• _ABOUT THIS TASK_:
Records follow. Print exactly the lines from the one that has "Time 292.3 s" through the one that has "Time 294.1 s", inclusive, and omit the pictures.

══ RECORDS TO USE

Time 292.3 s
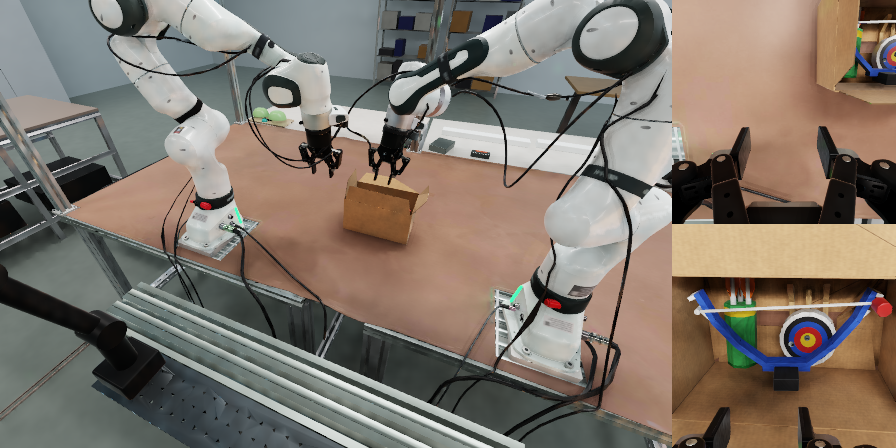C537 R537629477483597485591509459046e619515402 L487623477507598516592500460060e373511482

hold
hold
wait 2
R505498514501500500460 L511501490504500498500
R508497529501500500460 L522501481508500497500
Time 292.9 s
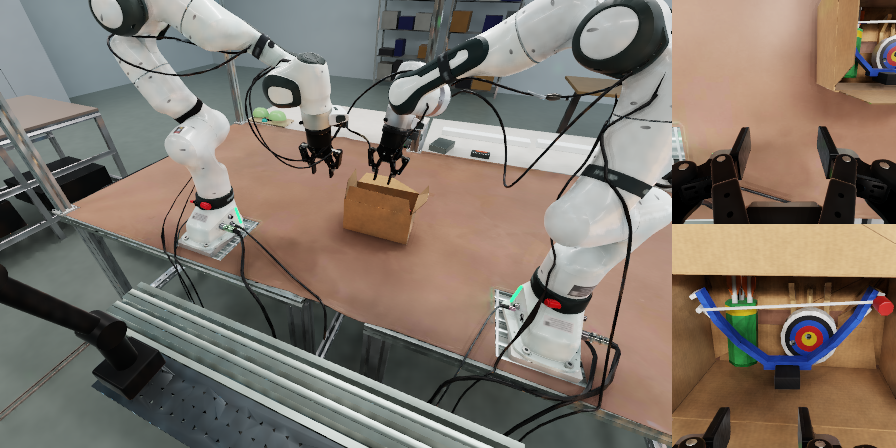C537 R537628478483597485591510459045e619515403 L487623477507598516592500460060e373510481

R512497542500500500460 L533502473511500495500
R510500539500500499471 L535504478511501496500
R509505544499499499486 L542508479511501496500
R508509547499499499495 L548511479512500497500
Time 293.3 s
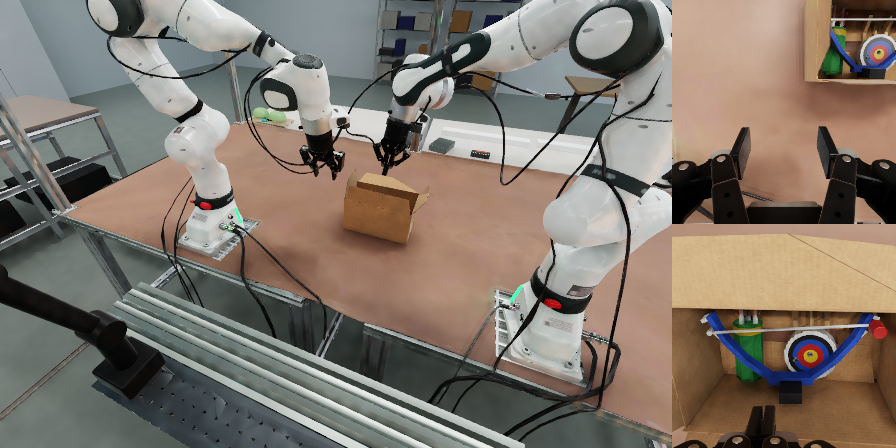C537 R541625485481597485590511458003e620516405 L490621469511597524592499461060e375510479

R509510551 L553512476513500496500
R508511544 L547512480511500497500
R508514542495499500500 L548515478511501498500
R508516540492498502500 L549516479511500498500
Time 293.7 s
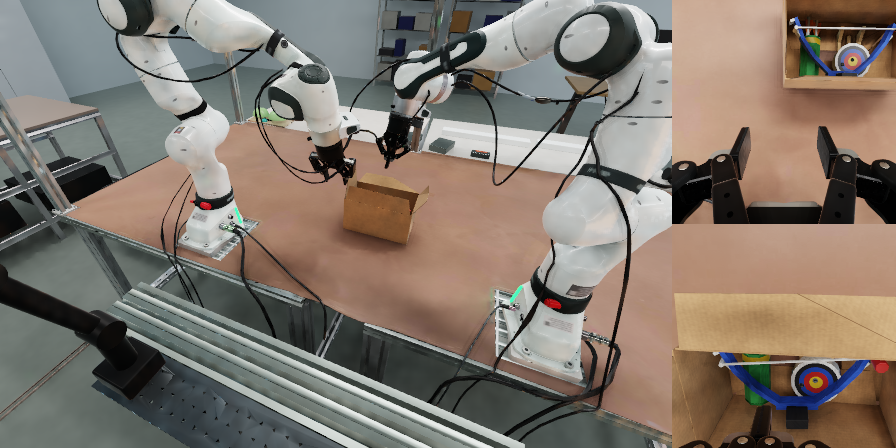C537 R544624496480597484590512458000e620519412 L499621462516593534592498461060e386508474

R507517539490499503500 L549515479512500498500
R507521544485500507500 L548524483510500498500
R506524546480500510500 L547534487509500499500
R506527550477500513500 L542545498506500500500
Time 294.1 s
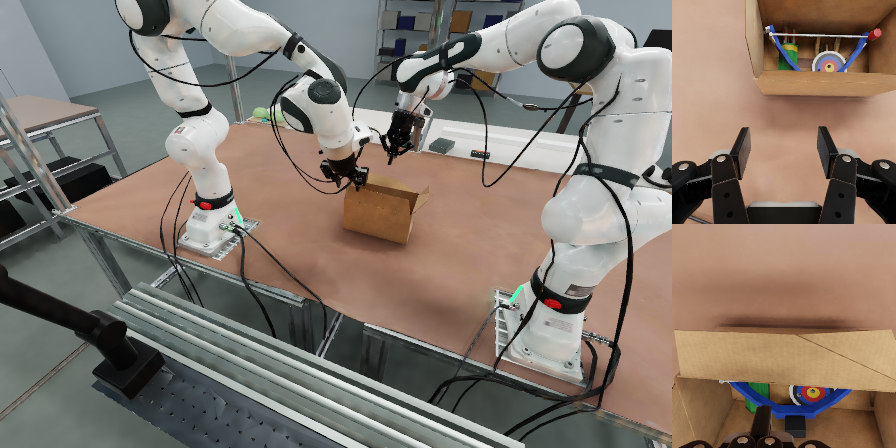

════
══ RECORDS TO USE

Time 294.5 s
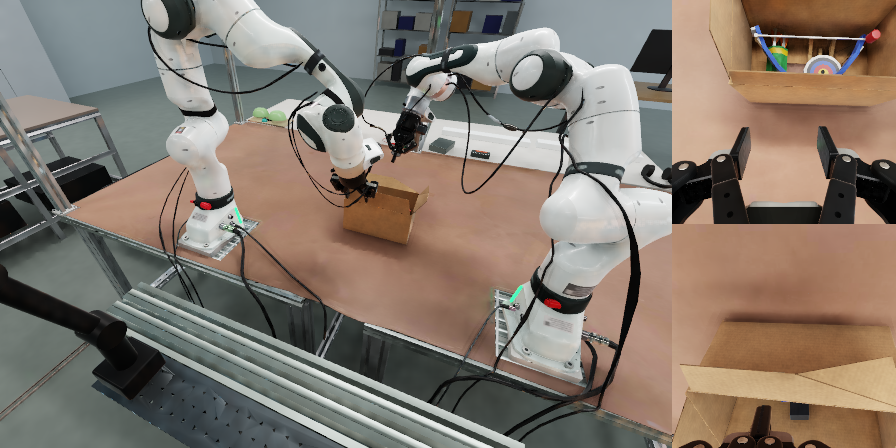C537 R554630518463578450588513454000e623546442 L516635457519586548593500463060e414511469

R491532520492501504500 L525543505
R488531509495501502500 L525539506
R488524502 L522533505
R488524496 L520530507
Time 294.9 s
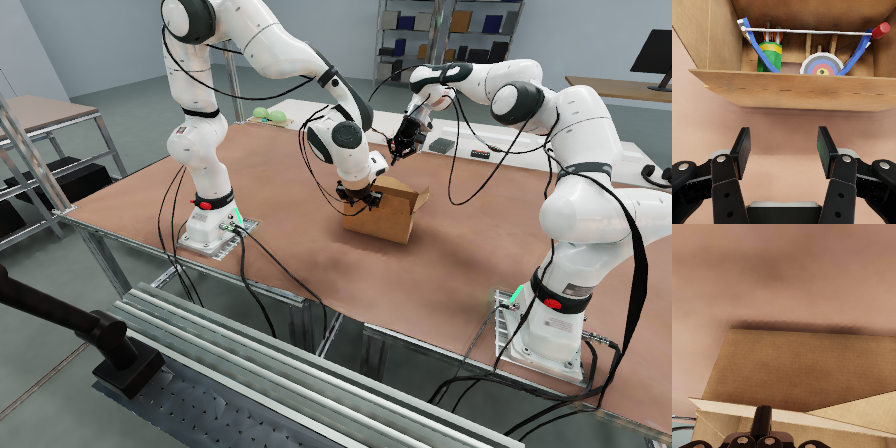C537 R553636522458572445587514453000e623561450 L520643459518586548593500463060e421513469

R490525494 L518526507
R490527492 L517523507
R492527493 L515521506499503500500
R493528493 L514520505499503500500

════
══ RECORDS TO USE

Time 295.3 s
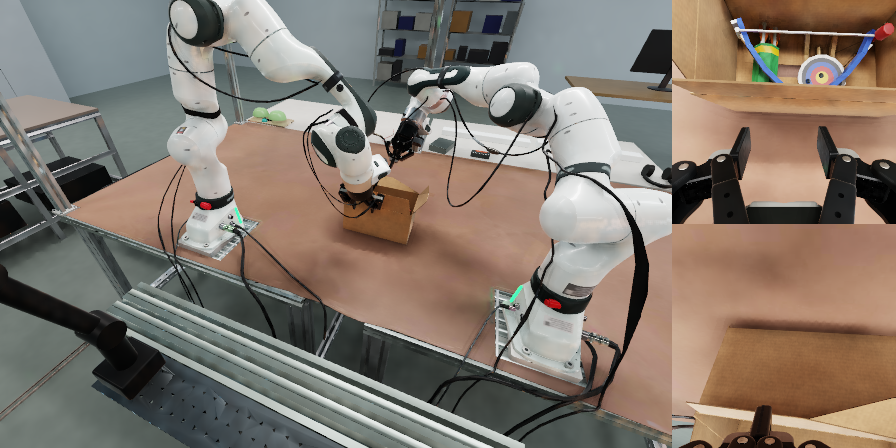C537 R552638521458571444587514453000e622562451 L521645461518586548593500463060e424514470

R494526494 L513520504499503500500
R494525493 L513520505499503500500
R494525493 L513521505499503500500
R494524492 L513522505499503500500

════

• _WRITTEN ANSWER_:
Time 292.3 s
C537 R537629477483597485591509459046e619515402 L487623477507598516592500460060e373511482

hold
hold
wait 2
R505498514501500500460 L511501490504500498500
R508497529501500500460 L522501481508500497500
Time 292.9 s
C537 R537628478483597485591510459045e619515403 L487623477507598516592500460060e373510481

R512497542500500500460 L533502473511500495500
R510500539500500499471 L535504478511501496500
R509505544499499499486 L542508479511501496500
R508509547499499499495 L548511479512500497500
Time 293.3 s
C537 R541625485481597485590511458003e620516405 L490621469511597524592499461060e375510479

R509510551 L553512476513500496500
R508511544 L547512480511500497500
R508514542495499500500 L548515478511501498500
R508516540492498502500 L549516479511500498500
Time 293.7 s
C537 R544624496480597484590512458000e620519412 L499621462516593534592498461060e386508474

R507517539490499503500 L549515479512500498500
R507521544485500507500 L548524483510500498500
R506524546480500510500 L547534487509500499500
R506527550477500513500 L542545498506500500500
Time 294.1 s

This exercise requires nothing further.